学生との質疑応答では、時間内に指名しきれないほど多くの学生から手が挙がりました。
その中でも大使が良い質問だと繰り返されたのは、「多民族国家であるウクライナでは、どうやって民族間のバランスをとっているのか」という質問でした。大使は、「どんな民族的背景やルーツを持っていようと、皆“ウクライナ人”だと考え、互いに尊重し合うことが重要である」とおっしゃいました。
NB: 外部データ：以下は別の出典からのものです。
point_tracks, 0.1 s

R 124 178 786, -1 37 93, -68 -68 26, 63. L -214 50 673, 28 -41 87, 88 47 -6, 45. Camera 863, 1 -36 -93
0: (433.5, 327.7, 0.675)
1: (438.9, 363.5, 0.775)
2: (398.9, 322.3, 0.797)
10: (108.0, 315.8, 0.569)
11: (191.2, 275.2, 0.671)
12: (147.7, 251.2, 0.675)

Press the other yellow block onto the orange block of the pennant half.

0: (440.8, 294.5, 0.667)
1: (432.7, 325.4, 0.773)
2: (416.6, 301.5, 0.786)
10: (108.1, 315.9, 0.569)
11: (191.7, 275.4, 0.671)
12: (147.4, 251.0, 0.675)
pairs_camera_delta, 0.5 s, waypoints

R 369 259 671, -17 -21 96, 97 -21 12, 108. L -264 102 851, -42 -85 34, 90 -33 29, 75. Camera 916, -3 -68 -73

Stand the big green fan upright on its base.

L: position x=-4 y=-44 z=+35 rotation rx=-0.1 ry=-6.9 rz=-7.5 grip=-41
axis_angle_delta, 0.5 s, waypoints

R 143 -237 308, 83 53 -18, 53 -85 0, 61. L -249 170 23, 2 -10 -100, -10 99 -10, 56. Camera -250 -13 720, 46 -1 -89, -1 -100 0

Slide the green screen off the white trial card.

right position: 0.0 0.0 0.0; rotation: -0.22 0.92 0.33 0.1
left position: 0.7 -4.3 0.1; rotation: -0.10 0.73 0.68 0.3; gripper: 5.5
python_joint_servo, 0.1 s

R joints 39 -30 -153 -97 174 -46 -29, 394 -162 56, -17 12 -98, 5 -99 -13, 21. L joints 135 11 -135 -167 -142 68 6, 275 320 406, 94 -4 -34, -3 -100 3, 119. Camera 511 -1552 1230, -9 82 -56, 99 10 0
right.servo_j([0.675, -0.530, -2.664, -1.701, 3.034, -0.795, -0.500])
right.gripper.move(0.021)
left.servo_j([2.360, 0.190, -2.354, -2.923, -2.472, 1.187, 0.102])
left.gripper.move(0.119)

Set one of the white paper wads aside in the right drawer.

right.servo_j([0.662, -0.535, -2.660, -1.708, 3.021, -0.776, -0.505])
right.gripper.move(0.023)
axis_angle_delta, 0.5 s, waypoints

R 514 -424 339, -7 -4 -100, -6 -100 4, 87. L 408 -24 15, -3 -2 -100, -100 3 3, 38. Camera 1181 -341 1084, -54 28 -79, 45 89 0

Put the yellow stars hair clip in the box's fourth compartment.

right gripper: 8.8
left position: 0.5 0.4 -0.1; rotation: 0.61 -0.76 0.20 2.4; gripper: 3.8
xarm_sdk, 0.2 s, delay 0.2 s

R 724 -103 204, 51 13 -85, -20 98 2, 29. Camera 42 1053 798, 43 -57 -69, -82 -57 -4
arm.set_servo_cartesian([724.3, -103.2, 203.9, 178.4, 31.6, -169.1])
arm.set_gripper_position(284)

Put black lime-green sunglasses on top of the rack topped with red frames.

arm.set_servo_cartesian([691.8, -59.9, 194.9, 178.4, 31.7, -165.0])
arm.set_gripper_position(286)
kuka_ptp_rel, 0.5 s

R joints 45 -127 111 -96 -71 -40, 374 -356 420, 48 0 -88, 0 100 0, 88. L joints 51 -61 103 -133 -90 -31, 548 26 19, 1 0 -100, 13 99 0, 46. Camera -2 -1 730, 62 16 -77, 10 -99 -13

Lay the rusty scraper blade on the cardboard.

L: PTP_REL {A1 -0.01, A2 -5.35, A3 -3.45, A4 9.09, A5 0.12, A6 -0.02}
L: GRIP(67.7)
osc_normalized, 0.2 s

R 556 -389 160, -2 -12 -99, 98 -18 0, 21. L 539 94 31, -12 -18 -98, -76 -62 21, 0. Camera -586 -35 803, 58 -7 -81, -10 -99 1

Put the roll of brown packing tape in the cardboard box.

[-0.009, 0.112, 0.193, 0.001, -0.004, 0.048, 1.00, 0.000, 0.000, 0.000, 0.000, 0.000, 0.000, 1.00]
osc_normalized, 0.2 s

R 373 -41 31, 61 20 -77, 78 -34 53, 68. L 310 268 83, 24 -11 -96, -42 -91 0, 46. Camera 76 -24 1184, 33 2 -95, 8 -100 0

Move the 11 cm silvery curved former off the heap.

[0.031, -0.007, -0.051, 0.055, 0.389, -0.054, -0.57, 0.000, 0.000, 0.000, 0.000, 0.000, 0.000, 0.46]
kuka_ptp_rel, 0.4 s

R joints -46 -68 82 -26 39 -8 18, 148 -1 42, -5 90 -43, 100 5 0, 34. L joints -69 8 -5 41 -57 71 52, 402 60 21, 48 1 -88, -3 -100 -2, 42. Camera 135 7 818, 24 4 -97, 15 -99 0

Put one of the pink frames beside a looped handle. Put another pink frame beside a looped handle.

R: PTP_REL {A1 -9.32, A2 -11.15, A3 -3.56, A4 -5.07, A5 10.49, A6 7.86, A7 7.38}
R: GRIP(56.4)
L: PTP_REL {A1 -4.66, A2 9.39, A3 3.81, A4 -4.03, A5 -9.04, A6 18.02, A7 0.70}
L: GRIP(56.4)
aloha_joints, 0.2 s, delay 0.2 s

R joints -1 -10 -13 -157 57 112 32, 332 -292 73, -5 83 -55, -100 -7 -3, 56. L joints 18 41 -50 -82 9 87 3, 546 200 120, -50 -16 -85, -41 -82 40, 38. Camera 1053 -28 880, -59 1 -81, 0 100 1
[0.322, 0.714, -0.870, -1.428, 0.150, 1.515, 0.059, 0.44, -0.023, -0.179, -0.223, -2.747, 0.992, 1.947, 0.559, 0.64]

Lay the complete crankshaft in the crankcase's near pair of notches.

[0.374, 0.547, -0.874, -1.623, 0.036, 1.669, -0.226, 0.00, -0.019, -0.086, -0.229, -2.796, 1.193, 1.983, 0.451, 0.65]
クリニチ大使は次のご予定がある中、時間をオーバーしてまでも一つ一つの質問に非常に真摯に詳しくお答えくださいました。

最後に、大使は今日の講義でウクライナに興味を持った学生のためにと、『多様な世界 ウクライナ‐日本 木造建築』という本を寄贈してくださいました。
今回の講義は学生にとって、ウクライナと日本の多くの共通点を知る機会であったと同時に、エネルギー政策について深く考える良い機会にもなりました。